On April 24 and May 10, she received two times of EBUS-TBNA to puncture and aspirate pus, 2 ml for each time, and to administer 0.1 g INH injection each time. After that, the symptoms of chest distress were obviously relieved. On May 29, she received electronic bronchoscopic examination and was found granulomatous neoplasm at the EBUS-TBNA site on the trachea wall (Fig. 4).

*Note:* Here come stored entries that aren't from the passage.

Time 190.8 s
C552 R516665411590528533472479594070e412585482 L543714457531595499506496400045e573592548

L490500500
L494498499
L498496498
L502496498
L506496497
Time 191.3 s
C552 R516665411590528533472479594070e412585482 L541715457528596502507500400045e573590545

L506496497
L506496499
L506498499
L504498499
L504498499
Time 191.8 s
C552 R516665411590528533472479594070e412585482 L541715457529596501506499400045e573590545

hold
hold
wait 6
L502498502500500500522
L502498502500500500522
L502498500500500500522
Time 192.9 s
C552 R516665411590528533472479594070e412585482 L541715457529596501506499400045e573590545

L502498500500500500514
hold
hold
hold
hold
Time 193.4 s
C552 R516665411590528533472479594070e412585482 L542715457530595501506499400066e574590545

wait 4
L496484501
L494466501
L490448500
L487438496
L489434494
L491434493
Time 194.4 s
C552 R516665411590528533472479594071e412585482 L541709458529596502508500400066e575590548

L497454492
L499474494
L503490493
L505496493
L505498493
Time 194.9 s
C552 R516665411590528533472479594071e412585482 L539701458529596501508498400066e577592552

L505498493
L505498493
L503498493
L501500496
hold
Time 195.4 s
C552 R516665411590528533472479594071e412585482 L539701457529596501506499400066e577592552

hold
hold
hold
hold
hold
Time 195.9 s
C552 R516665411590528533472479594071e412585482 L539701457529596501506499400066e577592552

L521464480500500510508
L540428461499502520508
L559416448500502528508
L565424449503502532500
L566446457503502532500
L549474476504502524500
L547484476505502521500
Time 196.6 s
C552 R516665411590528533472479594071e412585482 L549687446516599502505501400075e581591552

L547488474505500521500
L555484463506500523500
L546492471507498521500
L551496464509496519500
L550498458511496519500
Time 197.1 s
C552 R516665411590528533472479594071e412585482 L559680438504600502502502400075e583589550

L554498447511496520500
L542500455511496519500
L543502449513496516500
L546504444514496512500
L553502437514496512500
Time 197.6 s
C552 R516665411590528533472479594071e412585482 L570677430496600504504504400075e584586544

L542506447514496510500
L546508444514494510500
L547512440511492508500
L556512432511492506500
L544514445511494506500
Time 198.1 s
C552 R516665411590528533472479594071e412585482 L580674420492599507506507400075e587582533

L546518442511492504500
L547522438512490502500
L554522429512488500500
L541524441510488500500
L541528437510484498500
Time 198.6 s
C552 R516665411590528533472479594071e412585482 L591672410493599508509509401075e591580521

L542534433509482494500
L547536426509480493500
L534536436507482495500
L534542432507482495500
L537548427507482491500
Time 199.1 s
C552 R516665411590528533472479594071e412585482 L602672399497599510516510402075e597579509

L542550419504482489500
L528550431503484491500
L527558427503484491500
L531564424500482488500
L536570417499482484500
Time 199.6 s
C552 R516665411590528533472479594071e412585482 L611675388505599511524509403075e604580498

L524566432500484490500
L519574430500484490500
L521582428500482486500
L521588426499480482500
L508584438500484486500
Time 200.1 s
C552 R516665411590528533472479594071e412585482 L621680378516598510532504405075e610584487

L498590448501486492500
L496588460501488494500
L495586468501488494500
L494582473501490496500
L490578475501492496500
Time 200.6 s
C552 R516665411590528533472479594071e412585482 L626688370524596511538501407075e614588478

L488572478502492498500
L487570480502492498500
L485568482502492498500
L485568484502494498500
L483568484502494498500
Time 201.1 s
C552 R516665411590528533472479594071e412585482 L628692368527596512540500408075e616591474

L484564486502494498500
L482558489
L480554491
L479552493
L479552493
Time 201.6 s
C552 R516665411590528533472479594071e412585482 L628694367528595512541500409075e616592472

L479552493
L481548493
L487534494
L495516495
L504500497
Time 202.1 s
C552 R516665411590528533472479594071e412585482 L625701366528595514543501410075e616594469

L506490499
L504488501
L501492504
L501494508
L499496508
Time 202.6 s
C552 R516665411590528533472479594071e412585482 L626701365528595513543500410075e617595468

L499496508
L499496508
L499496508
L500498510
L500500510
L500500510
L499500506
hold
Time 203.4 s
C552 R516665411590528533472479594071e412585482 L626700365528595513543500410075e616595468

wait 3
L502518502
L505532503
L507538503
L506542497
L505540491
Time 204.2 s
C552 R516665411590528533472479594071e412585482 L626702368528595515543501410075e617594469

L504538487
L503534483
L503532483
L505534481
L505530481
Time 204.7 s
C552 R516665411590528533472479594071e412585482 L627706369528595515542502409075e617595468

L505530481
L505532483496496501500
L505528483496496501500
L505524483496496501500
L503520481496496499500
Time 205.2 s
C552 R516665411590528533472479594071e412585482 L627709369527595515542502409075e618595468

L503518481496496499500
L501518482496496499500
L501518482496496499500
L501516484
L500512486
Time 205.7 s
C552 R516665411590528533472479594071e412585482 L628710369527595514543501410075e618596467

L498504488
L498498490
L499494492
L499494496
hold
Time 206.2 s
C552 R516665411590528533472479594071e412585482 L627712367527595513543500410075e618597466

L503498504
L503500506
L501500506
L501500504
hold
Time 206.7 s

To treat the granulomatous neoplasm occurring after the EBUS-TBNA procedure, the patient then received local clamp removal treatment and cryotherapy for 90 s after EBUS-TBNA on May 29 and Jul 19, respectively, by using a K320 cryosurgery treatment machine (Beijing Kooland Medical Equipment Co., Beijing, China), with the probe temperature of − 40 ~ − 75 °C. Chest CT reexamination on May 30 indicated the MLNTA lesion was obviously decreased (Fig. 5). Chest CT reexamination on July 17 revealed that the MLNTA lesion had been basically absorbed, and that on September 28 confirmed that the MLNTA lesion had been completely absorbed (Fig. 6). Electronic bronchoscopic reexamination on July 19 showed the granulomatous neoplasm at the EBUS-TBNA site on the trachea wall was obviously decreased, and that on September 30 demonstrated that the granulomatous neoplasm on the trachea wall was entirely invisible (Fig. 7). At this point, the symptoms of chest distress were completely disappeared, and the patient achieved satisfactory treatment. The timeline for the diagnosis and treatment of MLNTA in this patient was summarized in Fig. 8.
This study was approved by the Ethics Committee of the Shanghai Pulmonary Hospital, Tongji University School of Medicine. Informed consent was obtained from the patient.